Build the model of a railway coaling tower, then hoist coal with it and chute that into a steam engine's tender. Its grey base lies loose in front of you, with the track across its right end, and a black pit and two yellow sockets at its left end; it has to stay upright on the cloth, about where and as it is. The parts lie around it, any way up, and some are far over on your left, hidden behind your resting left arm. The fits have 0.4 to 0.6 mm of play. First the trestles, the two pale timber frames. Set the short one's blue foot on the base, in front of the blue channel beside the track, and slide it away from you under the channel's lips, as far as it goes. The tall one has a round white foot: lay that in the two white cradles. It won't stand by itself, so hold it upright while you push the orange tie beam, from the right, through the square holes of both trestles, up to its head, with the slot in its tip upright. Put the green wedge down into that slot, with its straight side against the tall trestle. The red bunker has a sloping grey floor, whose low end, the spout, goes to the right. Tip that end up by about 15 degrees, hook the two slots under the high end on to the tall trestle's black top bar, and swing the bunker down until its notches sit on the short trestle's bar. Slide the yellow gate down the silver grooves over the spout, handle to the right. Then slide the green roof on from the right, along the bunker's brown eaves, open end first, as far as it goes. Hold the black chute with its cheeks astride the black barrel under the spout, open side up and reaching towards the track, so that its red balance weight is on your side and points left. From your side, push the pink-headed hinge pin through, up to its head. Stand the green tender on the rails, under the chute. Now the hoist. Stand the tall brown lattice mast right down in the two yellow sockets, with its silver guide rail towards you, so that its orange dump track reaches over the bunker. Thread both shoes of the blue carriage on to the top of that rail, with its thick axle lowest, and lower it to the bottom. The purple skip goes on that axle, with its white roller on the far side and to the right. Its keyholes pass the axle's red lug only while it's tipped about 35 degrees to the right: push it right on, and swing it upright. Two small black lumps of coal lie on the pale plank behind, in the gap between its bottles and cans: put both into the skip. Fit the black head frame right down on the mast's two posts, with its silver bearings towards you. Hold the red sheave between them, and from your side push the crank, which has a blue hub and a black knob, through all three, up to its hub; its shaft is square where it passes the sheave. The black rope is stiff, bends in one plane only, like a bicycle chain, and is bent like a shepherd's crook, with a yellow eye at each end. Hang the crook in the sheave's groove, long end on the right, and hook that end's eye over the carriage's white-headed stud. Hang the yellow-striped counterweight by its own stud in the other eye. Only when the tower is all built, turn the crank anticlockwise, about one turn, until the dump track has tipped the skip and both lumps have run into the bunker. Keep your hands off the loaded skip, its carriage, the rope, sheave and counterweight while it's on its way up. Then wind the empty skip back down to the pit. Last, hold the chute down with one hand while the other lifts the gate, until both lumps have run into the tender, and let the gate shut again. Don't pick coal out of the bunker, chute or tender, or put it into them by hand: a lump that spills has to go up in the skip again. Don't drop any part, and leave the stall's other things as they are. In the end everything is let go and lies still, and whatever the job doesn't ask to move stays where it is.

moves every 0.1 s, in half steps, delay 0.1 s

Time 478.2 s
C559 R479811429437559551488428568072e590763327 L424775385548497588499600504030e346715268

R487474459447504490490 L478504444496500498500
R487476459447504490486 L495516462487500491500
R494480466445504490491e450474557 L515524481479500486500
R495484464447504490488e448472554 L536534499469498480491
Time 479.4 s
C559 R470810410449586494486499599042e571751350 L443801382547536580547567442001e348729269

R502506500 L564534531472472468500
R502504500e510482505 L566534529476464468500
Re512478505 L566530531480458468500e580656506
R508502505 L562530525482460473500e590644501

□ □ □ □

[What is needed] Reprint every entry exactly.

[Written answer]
Build the model of a railway coaling tower, then hoist coal with it and chute that into a steam engine's tender. Its grey base lies loose in front of you, with the track across its right end, and a black pit and two yellow sockets at its left end; it has to stay upright on the cloth, about where and as it is. The parts lie around it, any way up, and some are far over on your left, hidden behind your resting left arm. The fits have 0.4 to 0.6 mm of play. First the trestles, the two pale timber frames. Set the short one's blue foot on the base, in front of the blue channel beside the track, and slide it away from you under the channel's lips, as far as it goes. The tall one has a round white foot: lay that in the two white cradles. It won't stand by itself, so hold it upright while you push the orange tie beam, from the right, through the square holes of both trestles, up to its head, with the slot in its tip upright. Put the green wedge down into that slot, with its straight side against the tall trestle. The red bunker has a sloping grey floor, whose low end, the spout, goes to the right. Tip that end up by about 15 degrees, hook the two slots under the high end on to the tall trestle's black top bar, and swing the bunker down until its notches sit on the short trestle's bar. Slide the yellow gate down the silver grooves over the spout, handle to the right. Then slide the green roof on from the right, along the bunker's brown eaves, open end first, as far as it goes. Hold the black chute with its cheeks astride the black barrel under the spout, open side up and reaching towards the track, so that its red balance weight is on your side and points left. From your side, push the pink-headed hinge pin through, up to its head. Stand the green tender on the rails, under the chute. Now the hoist. Stand the tall brown lattice mast right down in the two yellow sockets, with its silver guide rail towards you, so that its orange dump track reaches over the bunker. Thread both shoes of the blue carriage on to the top of that rail, with its thick axle lowest, and lower it to the bottom. The purple skip goes on that axle, with its white roller on the far side and to the right. Its keyholes pass the axle's red lug only while it's tipped about 35 degrees to the right: push it right on, and swing it upright. Two small black lumps of coal lie on the pale plank behind, in the gap between its bottles and cans: put both into the skip. Fit the black head frame right down on the mast's two posts, with its silver bearings towards you. Hold the red sheave between them, and from your side push the crank, which has a blue hub and a black knob, through all three, up to its hub; its shaft is square where it passes the sheave. The black rope is stiff, bends in one plane only, like a bicycle chain, and is bent like a shepherd's crook, with a yellow eye at each end. Hang the crook in the sheave's groove, long end on the right, and hook that end's eye over the carriage's white-headed stud. Hang the yellow-striped counterweight by its own stud in the other eye. Only when the tower is all built, turn the crank anticlockwise, about one turn, until the dump track has tipped the skip and both lumps have run into the bunker. Keep your hands off the loaded skip, its carriage, the rope, sheave and counterweight while it's on its way up. Then wind the empty skip back down to the pit. Last, hold the chute down with one hand while the other lifts the gate, until both lumps have run into the tender, and let the gate shut again. Don't pick coal out of the bunker, chute or tender, or put it into them by hand: a lump that spills has to go up in the skip again. Don't drop any part, and leave the stall's other things as they are. In the end everything is let go and lies still, and whatever the job doesn't ask to move stays where it is.

moves every 0.1 s, in half steps, delay 0.1 s

Time 478.2 s
C559 R479811429437559551488428568072e590763327 L424775385548497588499600504030e346715268

R487474459447504490490 L478504444496500498500
R487476459447504490486 L495516462487500491500
R494480466445504490491e450474557 L515524481479500486500
R495484464447504490488e448472554 L536534499469498480491
Time 479.4 s
C559 R470810410449586494486499599042e571751350 L443801382547536580547567442001e348729269

R502506500 L564534531472472468500
R502504500e510482505 L566534529476464468500
Re512478505 L566530531480458468500e580656506
R508502505 L562530525482460473500e590644501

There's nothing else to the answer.